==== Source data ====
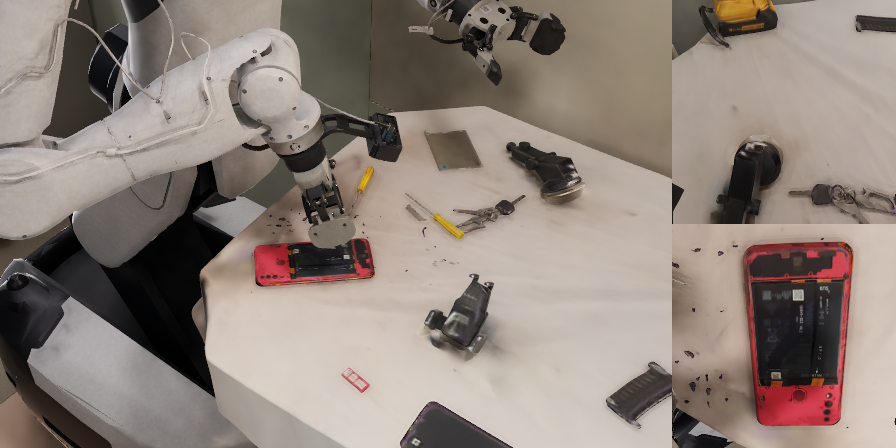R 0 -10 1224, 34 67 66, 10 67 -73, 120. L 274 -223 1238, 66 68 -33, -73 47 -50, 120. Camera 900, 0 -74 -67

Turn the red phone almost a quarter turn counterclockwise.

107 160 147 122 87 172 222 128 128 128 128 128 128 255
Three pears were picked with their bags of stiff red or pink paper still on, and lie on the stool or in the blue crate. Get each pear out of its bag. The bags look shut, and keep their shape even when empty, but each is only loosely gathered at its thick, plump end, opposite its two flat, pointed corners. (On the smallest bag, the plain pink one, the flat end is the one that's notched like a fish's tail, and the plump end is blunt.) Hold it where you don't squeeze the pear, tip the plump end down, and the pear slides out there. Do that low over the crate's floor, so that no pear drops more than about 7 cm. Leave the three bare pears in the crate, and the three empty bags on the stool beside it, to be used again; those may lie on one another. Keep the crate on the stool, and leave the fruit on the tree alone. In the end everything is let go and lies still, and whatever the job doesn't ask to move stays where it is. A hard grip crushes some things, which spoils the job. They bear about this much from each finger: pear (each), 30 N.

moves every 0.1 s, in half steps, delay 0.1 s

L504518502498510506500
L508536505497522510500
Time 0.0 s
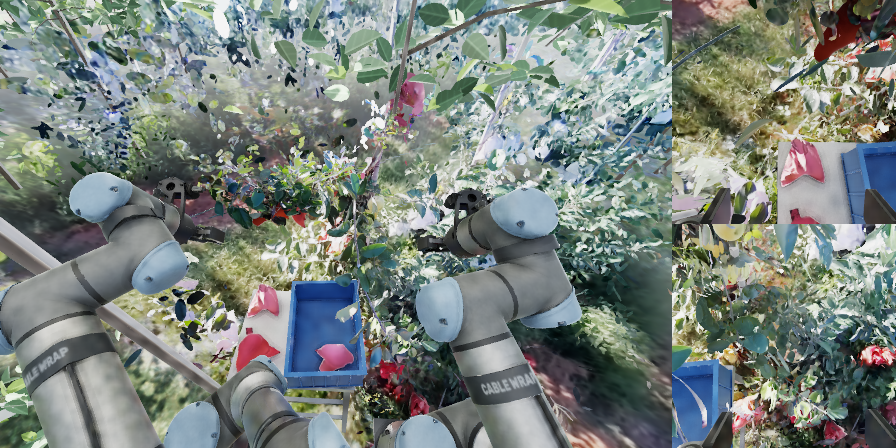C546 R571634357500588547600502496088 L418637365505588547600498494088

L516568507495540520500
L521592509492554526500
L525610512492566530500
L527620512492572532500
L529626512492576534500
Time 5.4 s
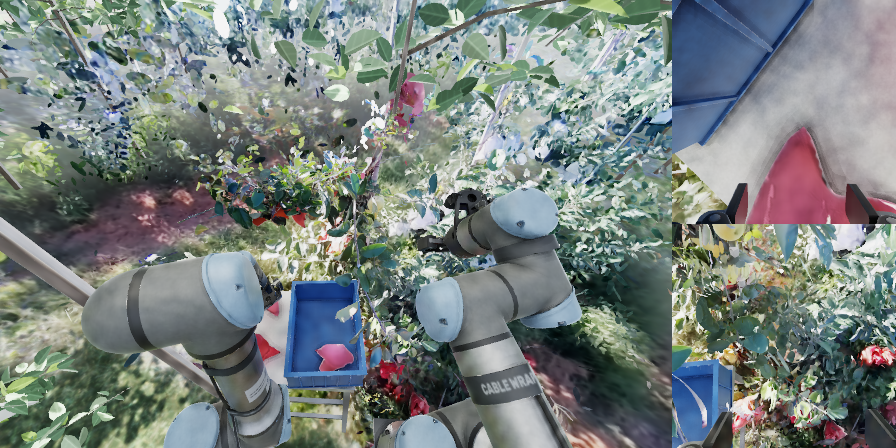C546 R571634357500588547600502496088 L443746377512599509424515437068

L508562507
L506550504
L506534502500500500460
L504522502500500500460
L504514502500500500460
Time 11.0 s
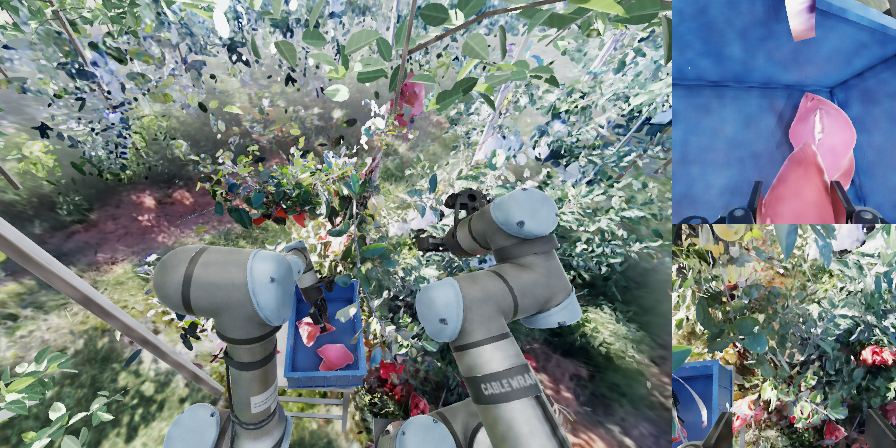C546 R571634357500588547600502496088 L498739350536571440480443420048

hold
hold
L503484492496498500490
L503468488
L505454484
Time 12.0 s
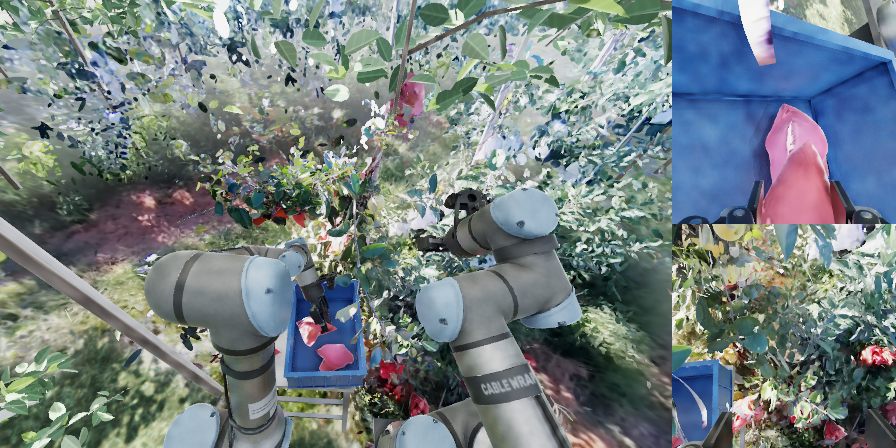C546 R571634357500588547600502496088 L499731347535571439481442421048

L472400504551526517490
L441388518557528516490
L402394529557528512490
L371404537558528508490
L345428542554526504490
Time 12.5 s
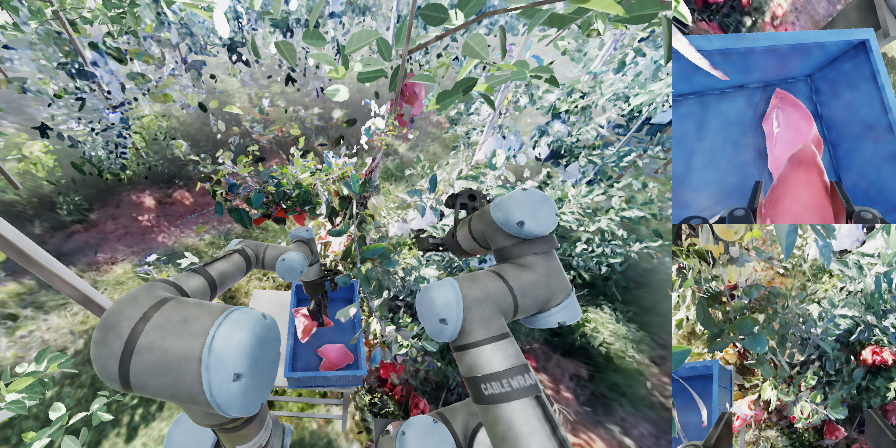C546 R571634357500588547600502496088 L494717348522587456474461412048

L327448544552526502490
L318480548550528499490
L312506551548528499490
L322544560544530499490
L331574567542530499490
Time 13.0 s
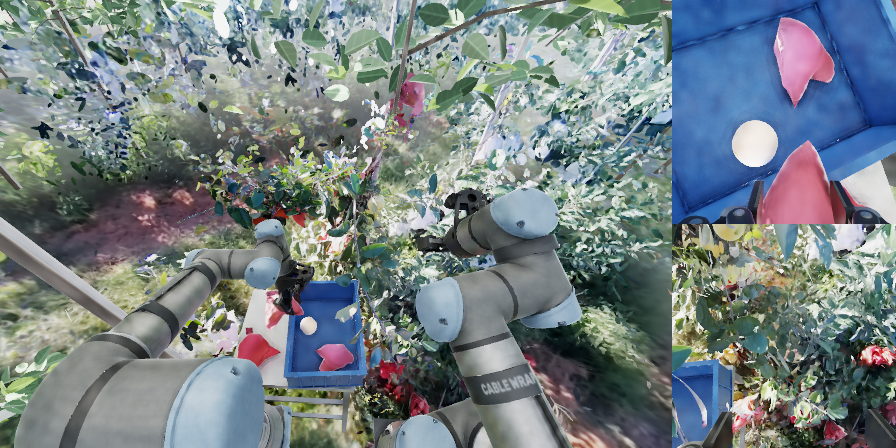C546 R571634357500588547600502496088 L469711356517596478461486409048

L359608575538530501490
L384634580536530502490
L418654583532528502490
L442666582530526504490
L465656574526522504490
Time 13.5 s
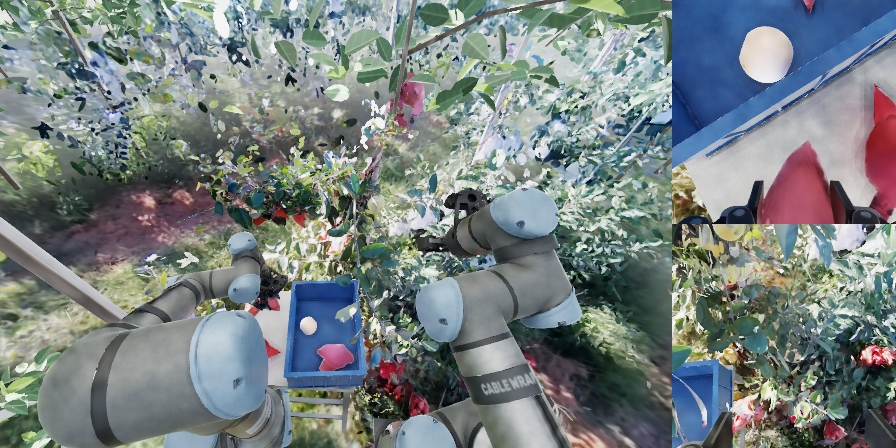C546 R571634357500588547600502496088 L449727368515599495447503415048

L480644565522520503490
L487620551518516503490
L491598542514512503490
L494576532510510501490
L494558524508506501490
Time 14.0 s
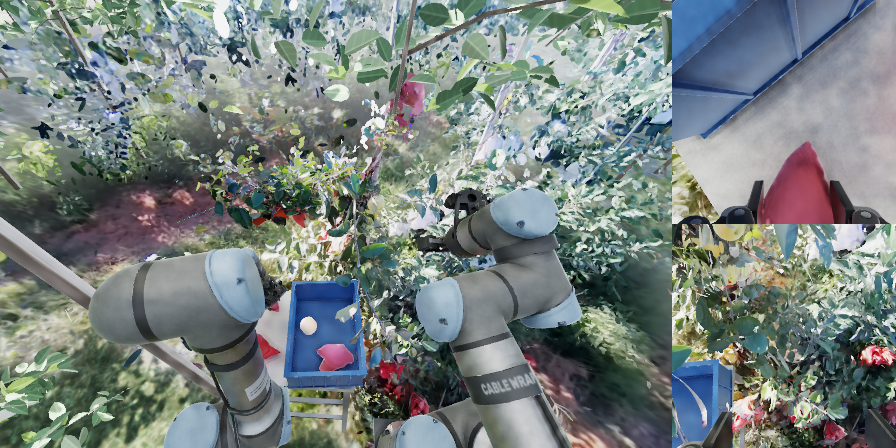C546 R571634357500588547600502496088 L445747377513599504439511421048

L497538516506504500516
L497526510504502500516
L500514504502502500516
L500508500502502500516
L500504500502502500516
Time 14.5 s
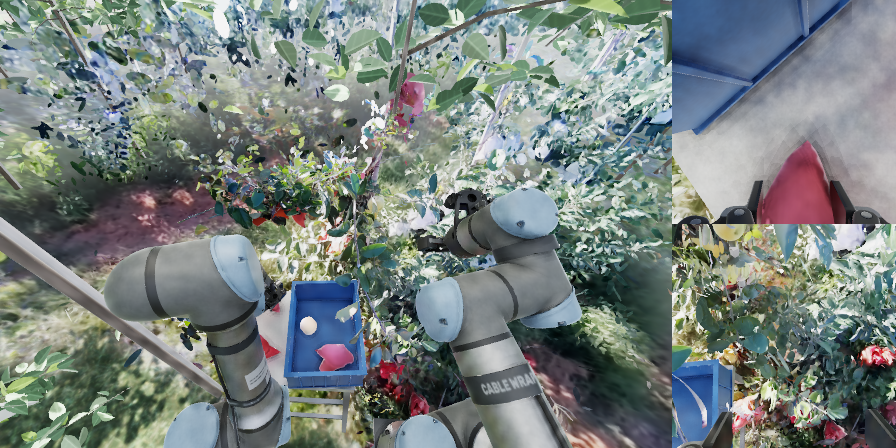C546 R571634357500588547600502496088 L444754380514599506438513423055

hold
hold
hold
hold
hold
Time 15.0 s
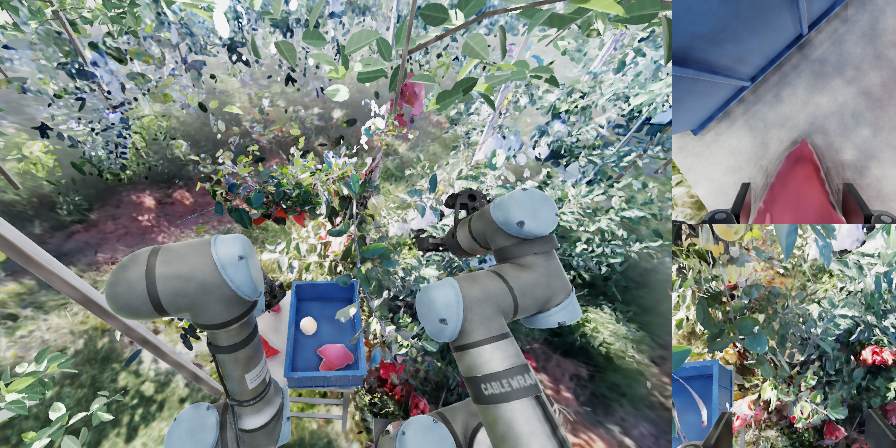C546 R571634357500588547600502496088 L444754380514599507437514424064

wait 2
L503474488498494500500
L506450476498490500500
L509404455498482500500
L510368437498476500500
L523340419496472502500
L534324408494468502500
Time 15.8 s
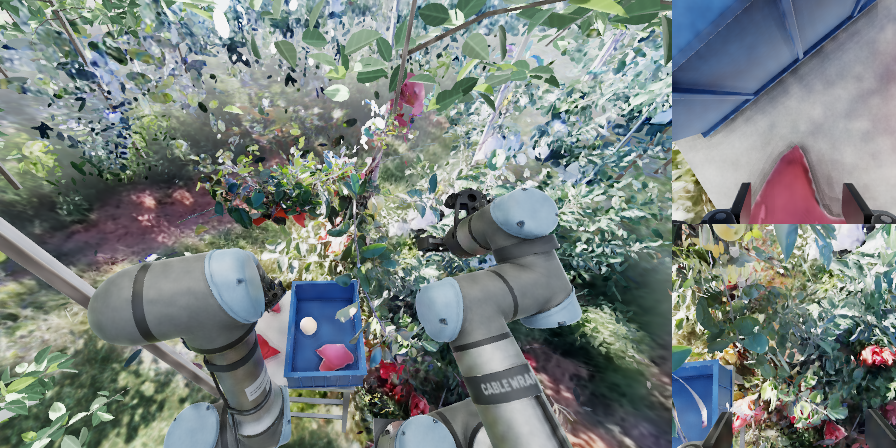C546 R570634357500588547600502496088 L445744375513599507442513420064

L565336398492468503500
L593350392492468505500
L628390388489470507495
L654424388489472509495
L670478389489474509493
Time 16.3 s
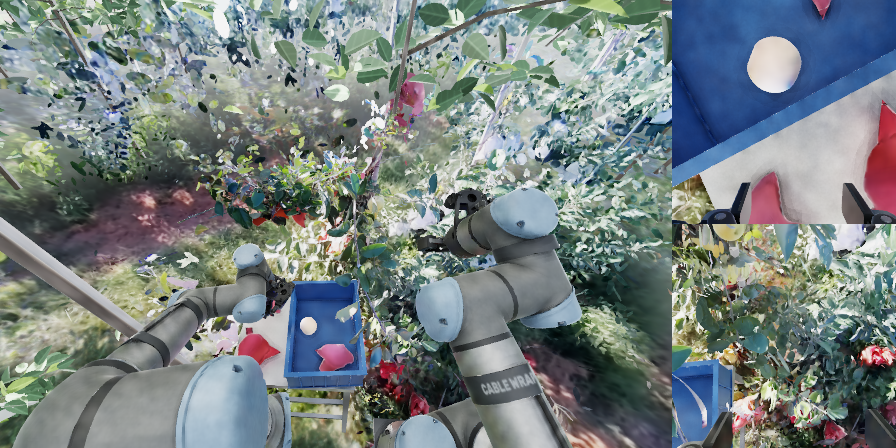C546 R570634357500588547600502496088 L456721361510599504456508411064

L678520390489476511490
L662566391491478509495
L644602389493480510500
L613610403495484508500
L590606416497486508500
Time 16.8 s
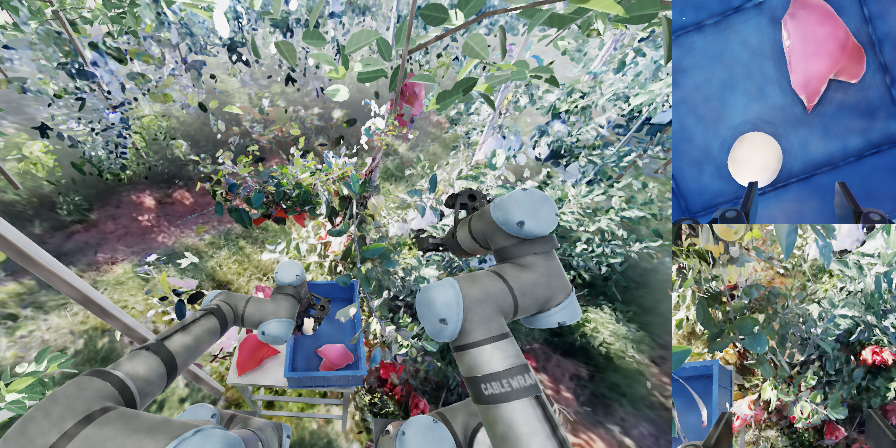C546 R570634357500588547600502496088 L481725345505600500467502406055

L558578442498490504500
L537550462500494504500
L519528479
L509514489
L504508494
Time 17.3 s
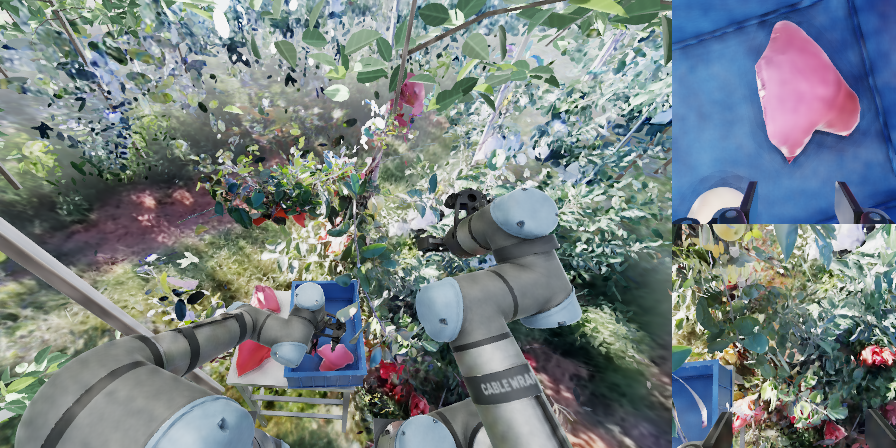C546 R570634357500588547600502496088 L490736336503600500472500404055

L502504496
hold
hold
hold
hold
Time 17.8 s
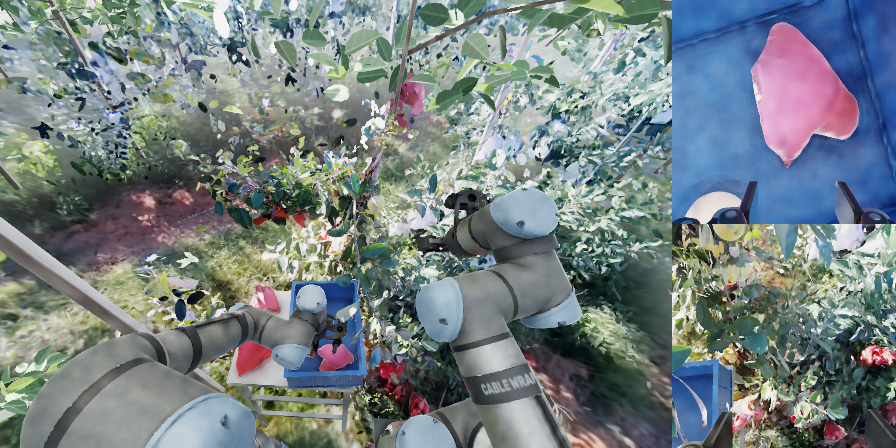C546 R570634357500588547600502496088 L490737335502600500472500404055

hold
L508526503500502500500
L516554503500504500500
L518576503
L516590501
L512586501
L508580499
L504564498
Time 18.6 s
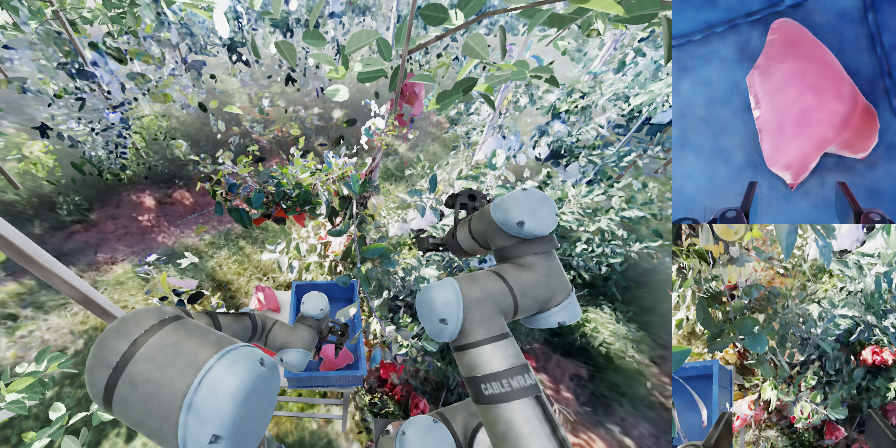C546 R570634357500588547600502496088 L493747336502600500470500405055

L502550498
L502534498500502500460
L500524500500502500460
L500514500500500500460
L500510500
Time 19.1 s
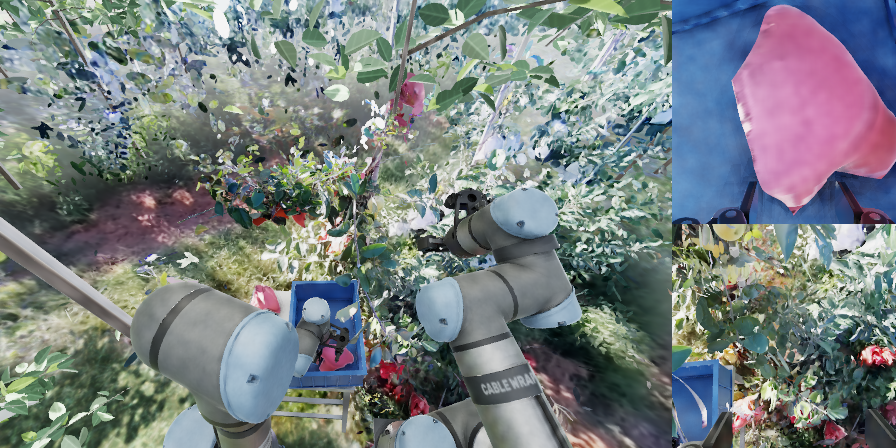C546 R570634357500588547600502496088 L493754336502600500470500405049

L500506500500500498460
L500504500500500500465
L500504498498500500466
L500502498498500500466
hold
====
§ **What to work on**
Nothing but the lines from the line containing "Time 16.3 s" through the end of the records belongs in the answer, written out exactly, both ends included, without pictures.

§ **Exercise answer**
Time 16.3 s
C546 R570634357500588547600502496088 L456721361510599504456508411064

L678520390489476511490
L662566391491478509495
L644602389493480510500
L613610403495484508500
L590606416497486508500
Time 16.8 s
C546 R570634357500588547600502496088 L481725345505600500467502406055

L558578442498490504500
L537550462500494504500
L519528479
L509514489
L504508494
Time 17.3 s
C546 R570634357500588547600502496088 L490736336503600500472500404055

L502504496
hold
hold
hold
hold
Time 17.8 s
C546 R570634357500588547600502496088 L490737335502600500472500404055

hold
L508526503500502500500
L516554503500504500500
L518576503
L516590501
L512586501
L508580499
L504564498
Time 18.6 s
C546 R570634357500588547600502496088 L493747336502600500470500405055

L502550498
L502534498500502500460
L500524500500502500460
L500514500500500500460
L500510500
Time 19.1 s
C546 R570634357500588547600502496088 L493754336502600500470500405049

L500506500500500498460
L500504500500500500465
L500504498498500500466
L500502498498500500466
hold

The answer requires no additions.